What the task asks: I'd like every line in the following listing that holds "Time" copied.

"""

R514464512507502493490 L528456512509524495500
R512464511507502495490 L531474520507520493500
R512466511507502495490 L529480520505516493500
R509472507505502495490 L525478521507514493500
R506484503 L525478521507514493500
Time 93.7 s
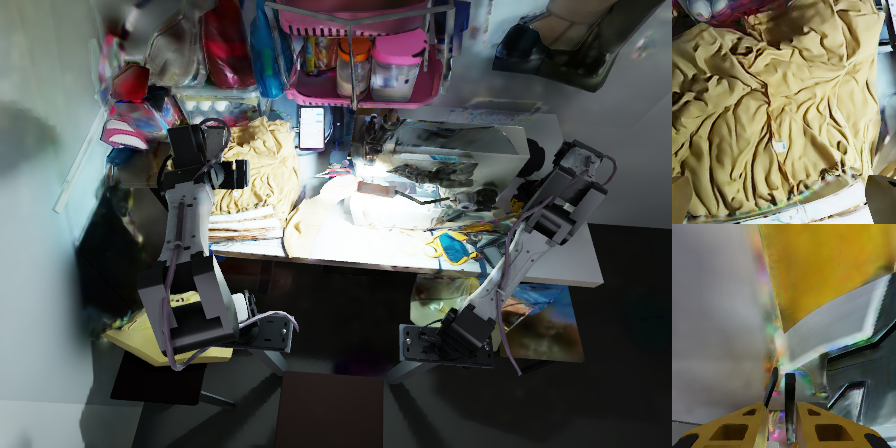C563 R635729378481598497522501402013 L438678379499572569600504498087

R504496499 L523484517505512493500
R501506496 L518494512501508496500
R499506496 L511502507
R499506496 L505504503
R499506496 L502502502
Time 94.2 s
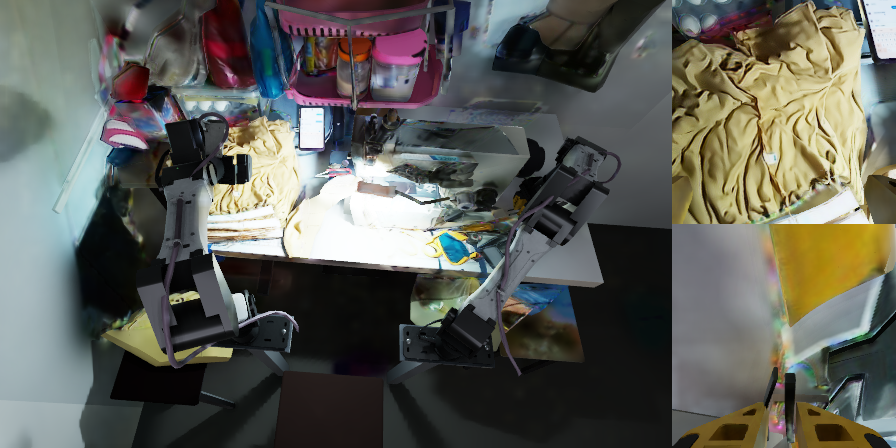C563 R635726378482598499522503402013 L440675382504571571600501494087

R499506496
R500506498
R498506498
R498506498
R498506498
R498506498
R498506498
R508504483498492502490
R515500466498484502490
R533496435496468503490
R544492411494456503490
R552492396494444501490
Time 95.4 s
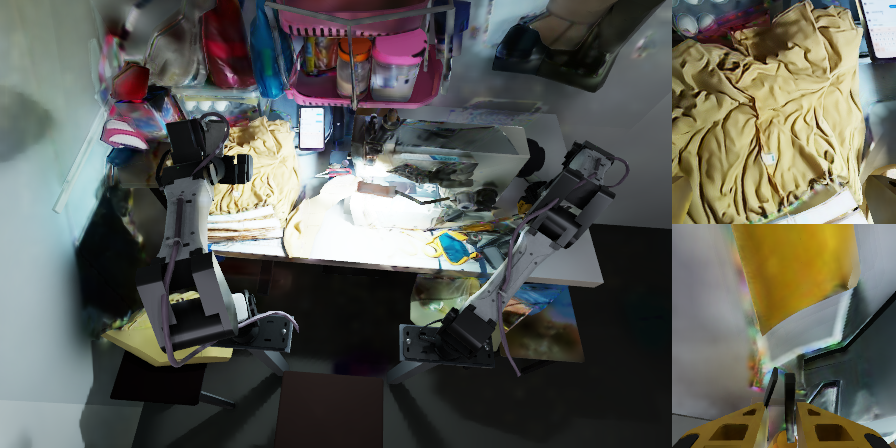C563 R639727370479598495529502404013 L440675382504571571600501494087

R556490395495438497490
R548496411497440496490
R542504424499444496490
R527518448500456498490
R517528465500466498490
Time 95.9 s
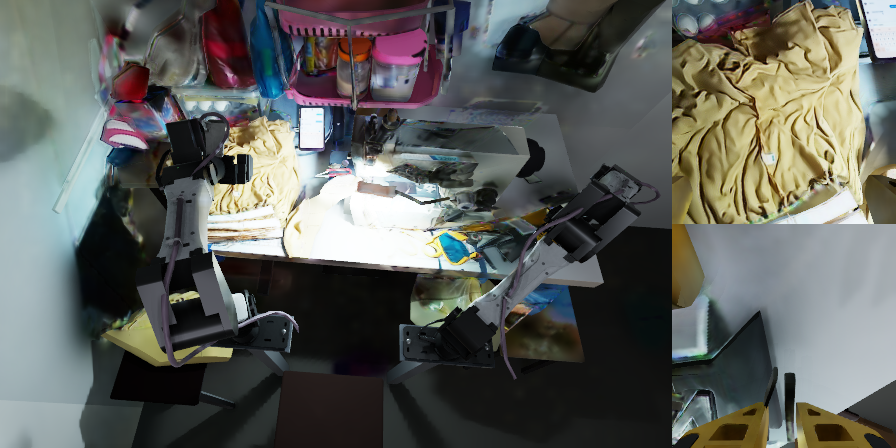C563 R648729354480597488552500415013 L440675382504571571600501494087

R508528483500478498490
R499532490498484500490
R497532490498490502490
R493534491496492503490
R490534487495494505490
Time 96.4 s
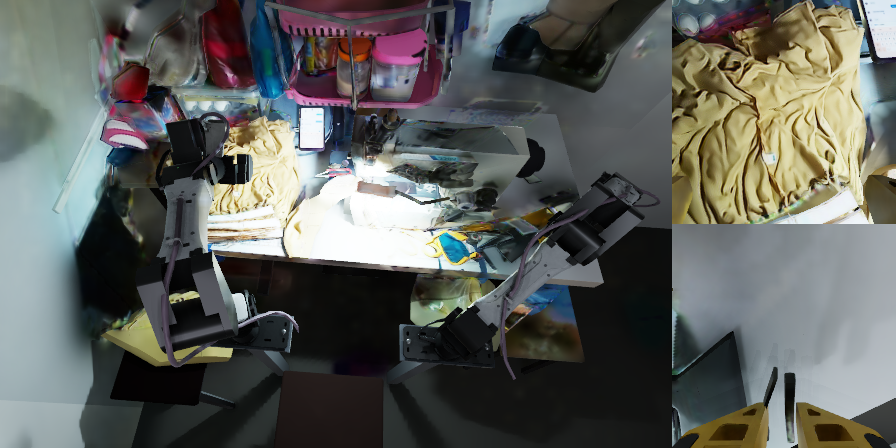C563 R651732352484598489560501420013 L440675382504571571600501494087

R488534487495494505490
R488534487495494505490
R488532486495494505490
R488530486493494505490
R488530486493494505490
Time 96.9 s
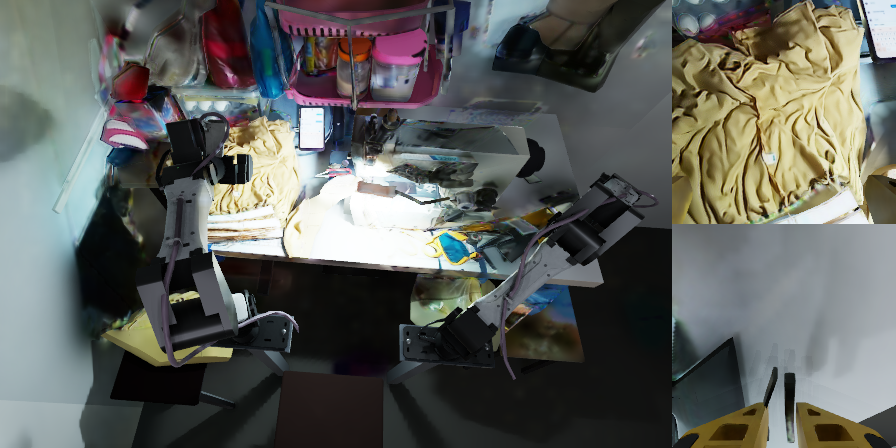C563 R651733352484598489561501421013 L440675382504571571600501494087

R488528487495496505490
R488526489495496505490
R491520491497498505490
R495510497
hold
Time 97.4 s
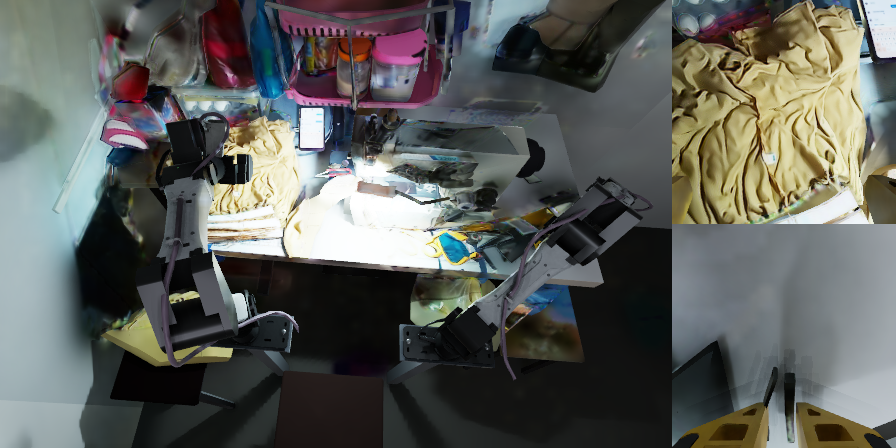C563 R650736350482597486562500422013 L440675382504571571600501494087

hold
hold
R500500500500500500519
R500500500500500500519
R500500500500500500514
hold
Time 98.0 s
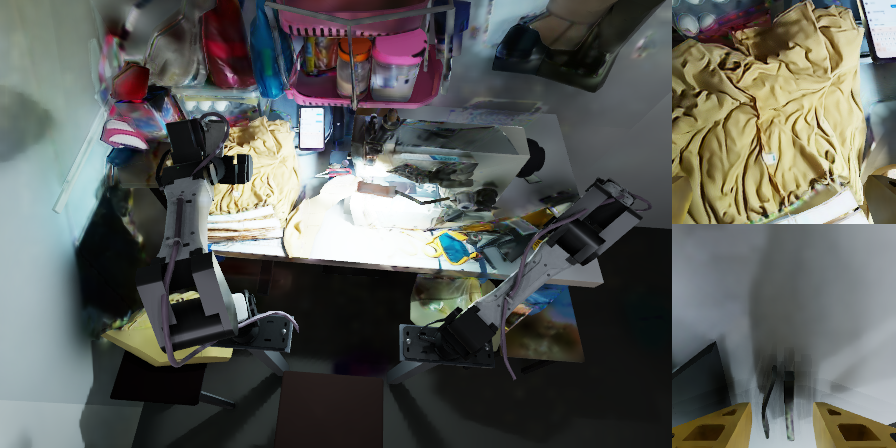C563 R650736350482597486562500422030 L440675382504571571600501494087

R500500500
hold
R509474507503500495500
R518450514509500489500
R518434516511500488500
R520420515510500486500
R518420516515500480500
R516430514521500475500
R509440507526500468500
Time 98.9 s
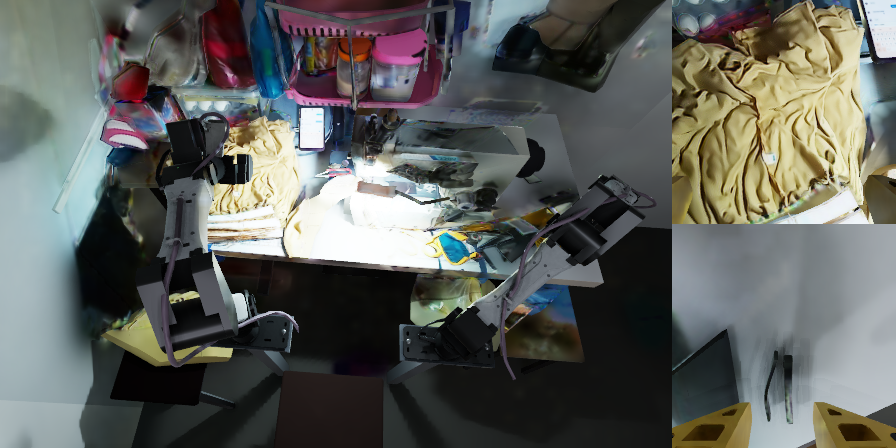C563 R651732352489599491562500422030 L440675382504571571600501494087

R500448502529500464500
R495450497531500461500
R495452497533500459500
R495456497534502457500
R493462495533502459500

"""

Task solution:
Time 93.7 s
Time 94.2 s
Time 95.4 s
Time 95.9 s
Time 96.4 s
Time 96.9 s
Time 97.4 s
Time 98.0 s
Time 98.9 s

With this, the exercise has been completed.